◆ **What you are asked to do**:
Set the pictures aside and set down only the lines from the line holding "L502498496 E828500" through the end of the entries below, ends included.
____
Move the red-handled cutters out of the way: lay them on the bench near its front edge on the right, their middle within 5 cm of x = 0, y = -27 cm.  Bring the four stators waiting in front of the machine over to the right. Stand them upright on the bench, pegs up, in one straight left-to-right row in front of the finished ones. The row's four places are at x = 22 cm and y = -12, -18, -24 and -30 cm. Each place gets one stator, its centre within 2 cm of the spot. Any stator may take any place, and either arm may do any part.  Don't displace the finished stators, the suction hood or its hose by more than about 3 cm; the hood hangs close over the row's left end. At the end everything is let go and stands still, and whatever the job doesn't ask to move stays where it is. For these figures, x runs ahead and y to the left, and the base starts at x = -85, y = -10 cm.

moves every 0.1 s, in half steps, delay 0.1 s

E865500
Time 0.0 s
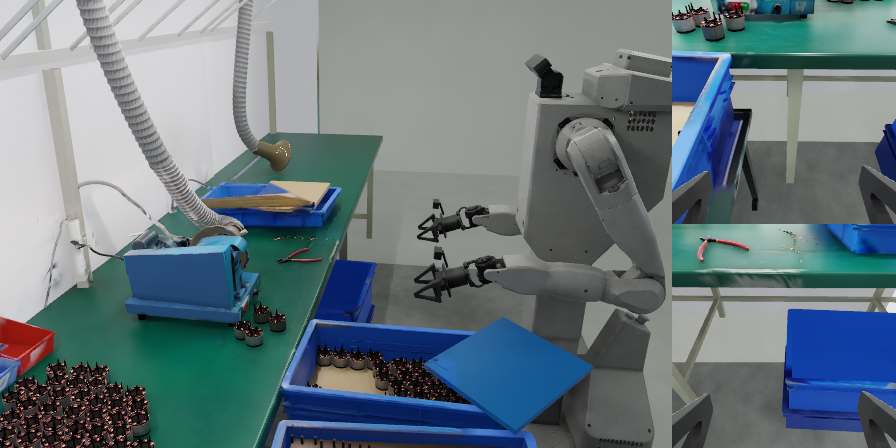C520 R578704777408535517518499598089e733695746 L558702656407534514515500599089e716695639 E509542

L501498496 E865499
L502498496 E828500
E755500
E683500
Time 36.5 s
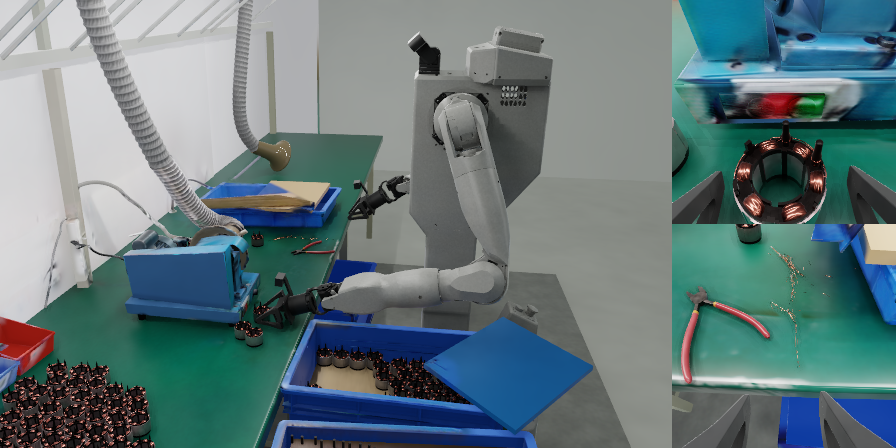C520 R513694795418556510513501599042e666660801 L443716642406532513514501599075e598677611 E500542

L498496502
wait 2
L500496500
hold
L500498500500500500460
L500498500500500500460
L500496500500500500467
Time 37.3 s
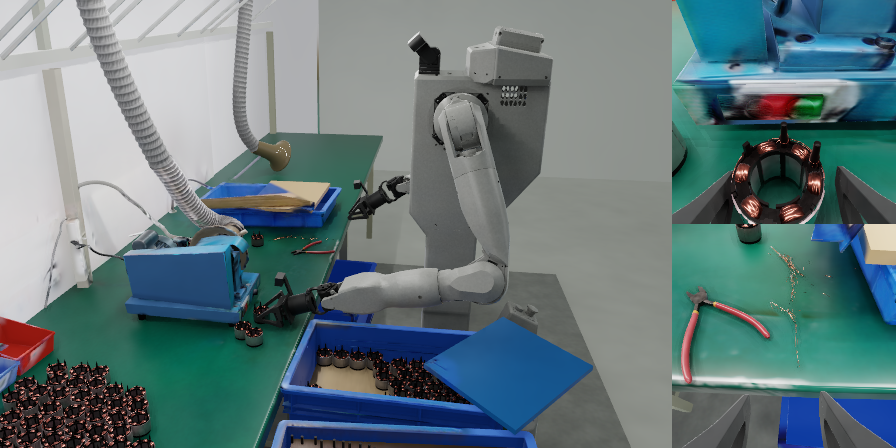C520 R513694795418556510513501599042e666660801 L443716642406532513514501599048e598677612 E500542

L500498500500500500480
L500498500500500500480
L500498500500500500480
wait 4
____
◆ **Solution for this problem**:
L502498496 E828500
E755500
E683500
Time 36.5 s
C520 R513694795418556510513501599042e666660801 L443716642406532513514501599075e598677611 E500542

L498496502
wait 2
L500496500
hold
L500498500500500500460
L500498500500500500460
L500496500500500500467
Time 37.3 s
C520 R513694795418556510513501599042e666660801 L443716642406532513514501599048e598677612 E500542

L500498500500500500480
L500498500500500500480
L500498500500500500480
wait 4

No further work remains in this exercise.